I began to spend a lot of time in the mountain and at the beach. It had quickly become a routine of my life. I slowly stopped wearing makeup because I wanted to be able to rub my face with my hands when surfing or snowboarding. It would be a disaster if I rub my eyes with eyeliner and mascara on. Can you imagine? I knew I'd look good with it on but it seemed unnecessary to me. I was more comfortable without it. As my life in L.A. had gone on, I had felt the complication with my close friends back in New York. The communications between me and them were less and less just because I weren't involved in the events and our common interests were not the same anymore. One day, I even found out that one of them unfriended me on facebook. "Really? All those girls time back in New York were nothing. My effort of bringing people together were nothing to you. My surprise visit to your birthday party were not enough to keep me on the friends list." My reaction to it was disappointed, and my feelings were definitely hurt.

I had to admit that friendship has its own life span. It's all about the moment really.

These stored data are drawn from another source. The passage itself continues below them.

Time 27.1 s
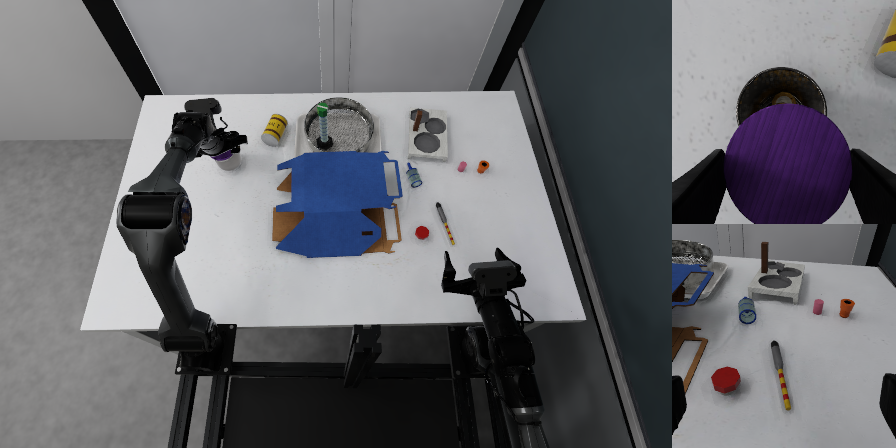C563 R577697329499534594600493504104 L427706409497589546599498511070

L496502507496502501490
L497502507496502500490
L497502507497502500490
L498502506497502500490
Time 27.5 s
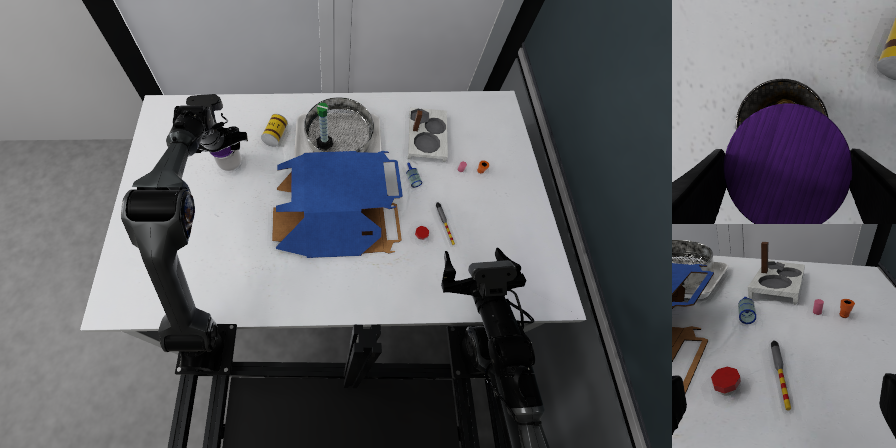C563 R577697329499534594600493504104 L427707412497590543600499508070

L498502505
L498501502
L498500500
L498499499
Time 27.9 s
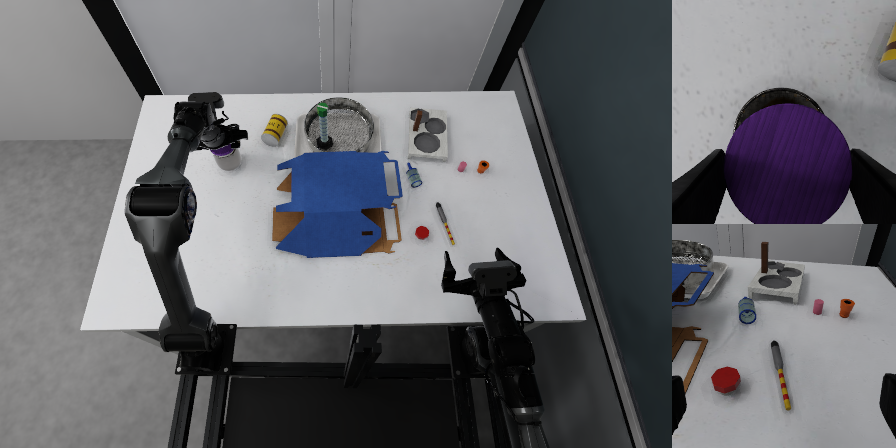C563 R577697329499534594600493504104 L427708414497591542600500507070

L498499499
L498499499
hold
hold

Who I have become now? I kinda took a step back or maybe just started to not invest so much on building a good friendship because down the line when I move away again, the friendship would fade away most of the time. I couldn't find a good reason to enjoy the moment with friends or trying to make new friends knowing that couple years after the friendship will not be the same. Looking at those old pictures last night definitely had me wonder about my choice of being surrounded by short-term friends to one or two life-long friends. It's a tough one.

Saturday, August 20, 2016

Where to start now?

Here I am again, writing a blog. About to sign up a new blog but ended up digging out the old one. I don't even remember this one which I signed up in 2008 while working on my MFA thesis. Re-purpose the title and here we go...a brand new blog that serves multiple purposes.

Been fortunate enough to travel to many places, took tons of pictures, had so many thoughts along the way but no one really knows what's in my mind unless I share.

Yeah that's right. Share. 

Because of my choice of the lifestyle. It's hard for me to stay at one place, one city or one country for a good period of time where I would make a group of close friends. Without a group of close friends to talk to, I need an outlet to let go all the thoughts in my mind, positive ones and negative ones (no one is perfect, right?), about those little things in life.